Sampling is useful for basic knowledge acquisition, allowing a team to learn about the general nature and composition of entire data sets or specific subsets, without requiring exhaustive review. Sampling allows users to gain quantifiable and actionable insights quickly and at a low relative cost. Sampling assists also in prediction of larger outcomes, for example the overall rate of responsiveness, privilege, and/or confidentiality. This provides visibility for project planning and effective resource allocation, and all of these data points can inform certain decisions within a TAR process. Finally, sampling can help ensure the defensibility of TAR-based data volume reduction efforts and document productions by providing vital metrics for both precision (how well the process managed to target only the pertinent data) and recall (how well the process managed to target all the pertinent data).

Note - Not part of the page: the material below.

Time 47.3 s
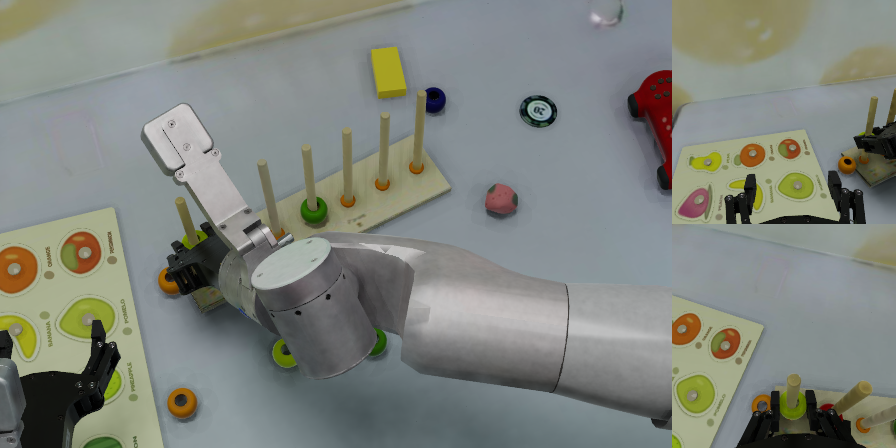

What do you need to know in order to sample successfully?
It is perhaps counterintuitive, but the sample size required to gain statistically valid feedback about even a large population is fairly small, and does not vary drastically with total population size. However, one factor that will cause some variation in required sample size is the desired confidence level and corresponding confidence interval.

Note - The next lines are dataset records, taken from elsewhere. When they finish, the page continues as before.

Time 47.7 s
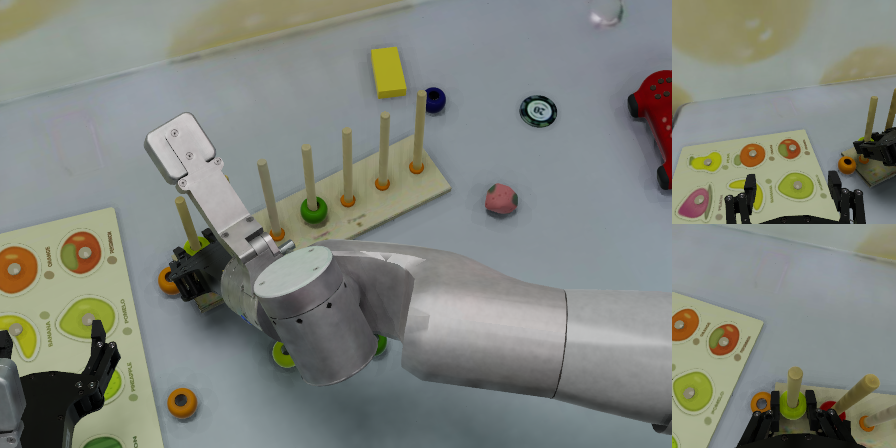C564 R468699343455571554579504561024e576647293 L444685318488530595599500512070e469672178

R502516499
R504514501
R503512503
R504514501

Confidence level is a measure indicating the overall reliability of sample-based estimates. A confidence level of 95, for example, means that if the sampling were performed 100 times, one could expect the observed counts to fall within the given margin of error (or confidence interval—see below) for the estimate 95 times. Typical confidence levels are 95% or 99%. Generally speaking, and with all other factors being equal, the larger your sample, the higher the confidence level.

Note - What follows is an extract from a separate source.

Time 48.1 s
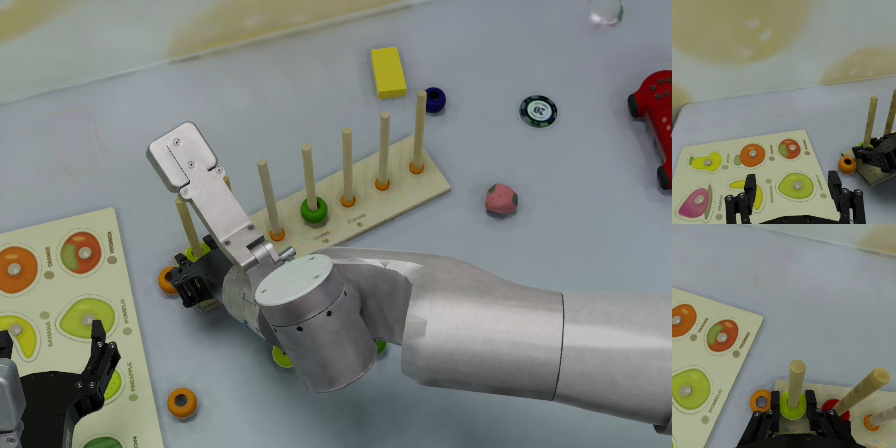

Confidence interval refers to the degree to which the actual rate of occurrence for the variable of interest may differ from the estimate. For example, a sample may have a rate of responsiveness of 10%, but if the sample size is associated with a confidence interval of +/-1%, the actual rate of responsiveness for the population as a whole can reasonably be expected to be anywhere from 9%-11%. Generally speaking and with all other factors being equal, the larger your sample, the narrower the confidence interval.
No single confidence level/margin of error is appropriate for all situations. Confidence level and interval settings can and should vary according to the goals of sampling, with proportionality and defensibility both playing important roles when making sampling decisions. Culling for responsive review, one application of TAR, should have higher standards, as one needs to be more confident in precision and recall measures. There is less room for variation if there is a legal obligation for attorneys to attest to the adequacy of production. Conversely, if goals are informational-only or for workflow planning and review prioritization, less stringent criteria can safely be adopted.
How can and should sampling be used in combination with TAR?
Sampling can determine the rate of responsiveness in a document collection, helping calculate the likely rates of production for project planning, budgeting, and resource allocation. Responsiveness rates are also key inputs for the calculation of precision and recall metrics, which are crucial for defensibility of results.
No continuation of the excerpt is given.